Photo Credit: Janice Carr, Centers for Disease Control and Prevention

The World Health Organization reported that there were 8.8 million new cases of TB worldwide in 2010.

Xpert, manufactured by Cepheid Inc., is an automated polymerase chain reaction test that detects Mycobacterium tuberculosis complex and rifampin resistance within two hours using a sputum sample, used outside of a reference lab "with minimal hands-on technical time," as opposed to conventional sputum smear microscopy, which is cheaper, but requires a microscope in a lab and does not detect drug resistance.

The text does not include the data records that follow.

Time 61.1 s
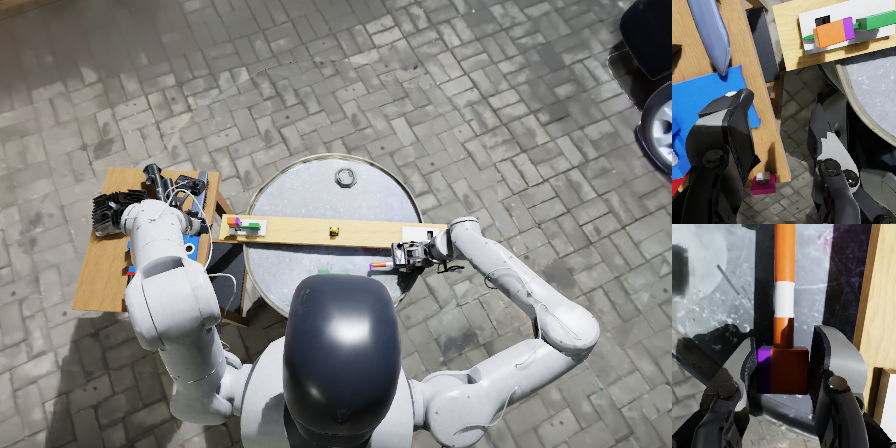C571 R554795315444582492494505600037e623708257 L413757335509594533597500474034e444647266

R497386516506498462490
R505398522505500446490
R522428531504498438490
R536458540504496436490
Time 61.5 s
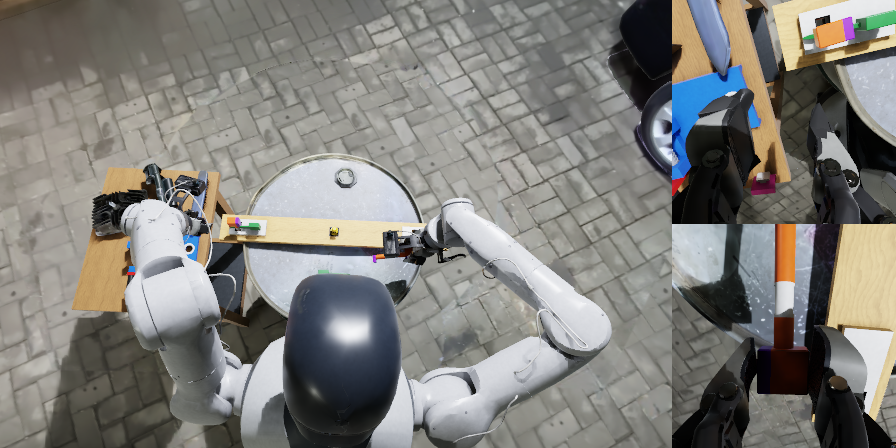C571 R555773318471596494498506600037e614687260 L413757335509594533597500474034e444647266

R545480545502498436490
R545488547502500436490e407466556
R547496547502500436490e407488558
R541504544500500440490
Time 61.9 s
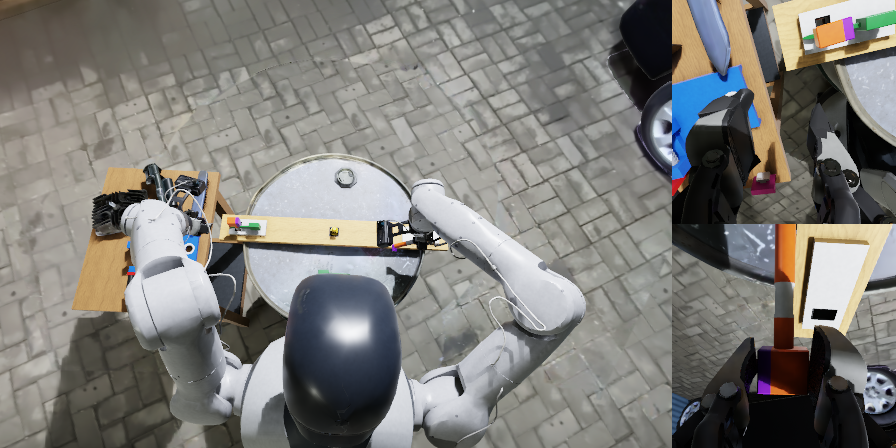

In 2010, Xpert was endorsed by the World Health Organization for use as the initial diagnostic test on people suspected of having MDR-TB or HIV-associated TB. That year, WHO reported that there were 8.8 million new cases of TB worldwide; and that 1.1 million people who did not have HIV and 350,000 people with HIV died of TB.

The study reviewed 18 studies of more than 7,500 adults, mostly in low and middle-income countries, with a high burden of TB, which evaluated the test as an initial test used as a replacement for microscopy, and as an add-on test when a microscopy smear was negative, in adults suspected of having in pulmonary TB, or multidrug-resistant TB, with or without HIV infection.

The main results of the test are as follows:

• A "modest" sensitivity of 88% and a "high" specificity of 98% for detecting TB when used it as an initial test that replaced smear microscopy.

• A sensitivity of 67% and a specificity of 98% when used as an add-on follow-up test to detect TB, after a negative smear microscopy.

• A sensitivity of 80% for detecting TB in people with HIV and 89% in people without HIV.

•A sensitivity of 94% and a specificity of 98% for detecting rifampin resistance (an indicator of multidrug resistances) when used as a replacement for culture based-drug susceptibility testing

The rate of indeterminate results was a "very low" 1%, they said.

The results "lend support to the WHO recommendation on the use of Xpert as an initial diagnostic test for TB detection and rifampicin resistance detection in patients suspected of having MDR-TB or HIV-associated TB," the authors concluded. Future studies should include those that evaluate the results of the test in children, as those data are starting to accumulate, and result of the test in different settings, such as TB screening centers and antiretroviral clinics, they added.

The review "provides high quality evidence that reinforces WHO’s endorsement of this test," Dr. Karin Weyer, the coordinator of Diagnostics and Drug Resistance Laboratories at WHO, said in a written statement. "Recent price reductions have greatly facilitated roll-out of this technology," with 1.4 million test cartridges and the instruments needed to perform the test to be distributed in 21 countries with a high TB burden, she added.

In the United States, TB has been declining, since a peak in 1992, with 10,528 TB cases reported in 2011, almost a 6% drop from the number of reports in 2010, according to the Centers for Disease Control and Prevention. In 2009, the last year mortality data are available, there were 529 TB deaths, a 10% drop from 2008, when there were 590 deaths.

The editorial base of the Cochrane Infectious Diseases Group (CIDG), which provided part of the funding for the review, is funded by the U.K. Department for International Development "for the benefit of developing countries." One study author disclosed having conducted studies and published on the Xpert test in a project with FIND, Cepheid, and academic partners. Others reported having no relevant financial conflicts.